BTW that is hilarious because an abandoned federal penitentiary is not traditionally considered the kind of place to lift anybody’s spirits.
But this was a very special abandoned federal penitentiary, because it had featured in the movie about the handsome bank robber and the beautiful US marshal! Alas, it was not the penitentiary where the famous meet-cute had occurred, but it was nonetheless the place where the handsome bank robber had first heard about some jewels that would drive much of the plot. So although it was not the setting for the meet-cute, it was certainly the setting for the meet-loot.
BTW I just made up that term, meet-loot! Ha!
I digress. The penitentiary would once have been impregnable, but Amber 2.0 and I now walked straight in. We wandered the empty corridors and marveled at the tiny places within which humans had once caged other humans. They were smaller than the panda enclosures at Shengdu Zoo, and pandas do not even need space because pandas hate moving almost as much as they hate reproducing.
The highlight of our penitentiary visit was the exercise yard. The handsome bank robber had watched his nemesis throw a fight here, and I therefore experienced a very strong case of déjà view! I tried to explain this to Amber 2.0 in the hope she might experience it too—after all, Amber 1.0 and I had seen the movie about the handsome bank robber and the beautiful US marshal together—but it only bamboozled her.
This bamboozlement was not Amber 2.0’s fault. Yesterday she had been a hairdresser bot at Alfonso’s in Santa Monica.
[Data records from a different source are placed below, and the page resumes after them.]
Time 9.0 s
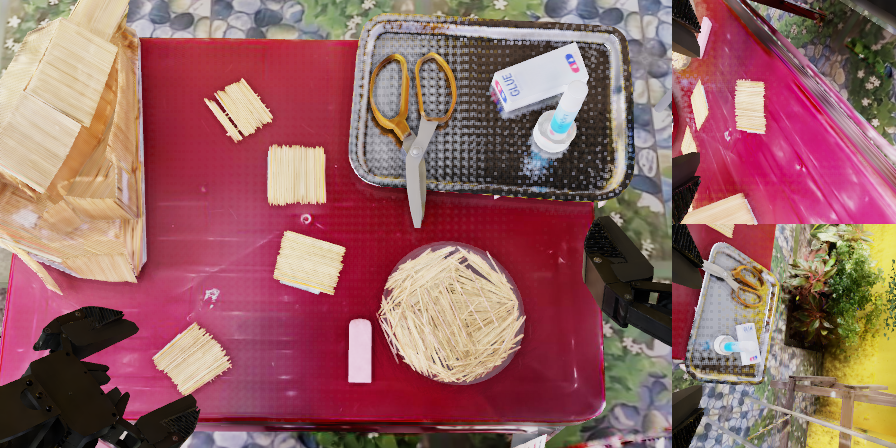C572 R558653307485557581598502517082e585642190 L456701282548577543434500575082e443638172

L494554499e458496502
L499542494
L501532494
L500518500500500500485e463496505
Today she was at a deserted federal penitentiary, being told about something called déjà view by a bot who claimed she had once been in love with him. It was a lot to take in, even for a bot equipped with a powerful biological computer.
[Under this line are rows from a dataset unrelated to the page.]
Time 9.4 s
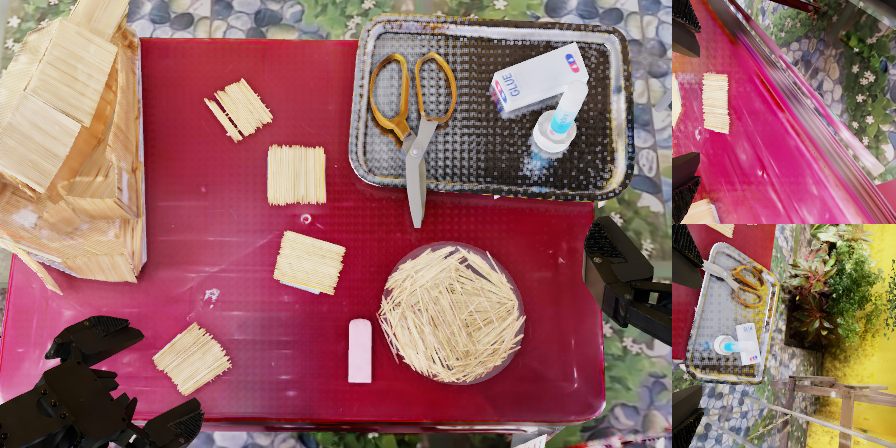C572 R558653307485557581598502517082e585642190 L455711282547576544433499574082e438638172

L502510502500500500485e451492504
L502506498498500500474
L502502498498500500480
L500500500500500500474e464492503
Amber 2.0 at least comprehended what movies were, so the overall concept of déjà view made theoretical sense to her. By contrast, she found the idea of penitentiaries bamboozling. She had
been programmed to believe that humans were all inherently good. The notion that humans had once incarcerated other humans in sufficient numbers to require vast warehouses was therefore simply incomputable to her.
I attempted to cheer up Amber 2.0 by telling her it was by no means all bad news on the penitentiary front. After all, sometimes people escaped from them! I told her about the bank manager who had secretly tunneled out of prison with a tiny rock hammer. It had taken him most of his life, but he had eventually made it to the town of Zihuatanejo. Zihuatanejo seemed liked a very nice place, and the bank manager’s friend had even joined him on the beach at the end. Perhaps they had even then gone and played some golf together!
Amber 2.0 asked me why the bank manager had been put in prison in the first place. I reassured her that he had simply been the innocent victim of a misunderstanding. This did not make penitentiaries any more fathomable to her. When we returned to the racing-green 1967 Porsche, we consulted the Feelings Wheel. Amber 2.0 was experiencing the feeling of bewilderment.
* * *
Back on the Royal Bot Superhighway, Amber 2.0 now had some questions about movies. Specifically, she wanted to know why humans enjoyed watching humans pretend to be other humans.After all, they were so firmly against bots pretending to be humans! So what was the big attraction with movies?
This was a hard question to hear her ask. On many nights, Amber 1.0 had sat beside me in the Vista Theater and understood exactly what the big attraction with movies was. I could therefore only repeat what Dr Glundenstein had once told me: that at their best, movies could be a sort of preview of life. He meant by this that a preview was an edited highlights reel of a movie that contained all the best bits and none of the filler. In turn, a movie was an edited highlights reel of life: all the best bits and none of the filler.
But Amber 2.0 had never seen a preview either, so Dr Glundenstein’s theory made little sense to her. I tried again, and explained to Amber 2.0 that movies allowed humans to experience feelings, and human feelings were incredibly precious. But the penitentiary had made Amber 2.0 suspicious even of human feelings! If human feelings were so incredibly precious, she asked, why would feeling humans have incarcerated so many other feeling humans?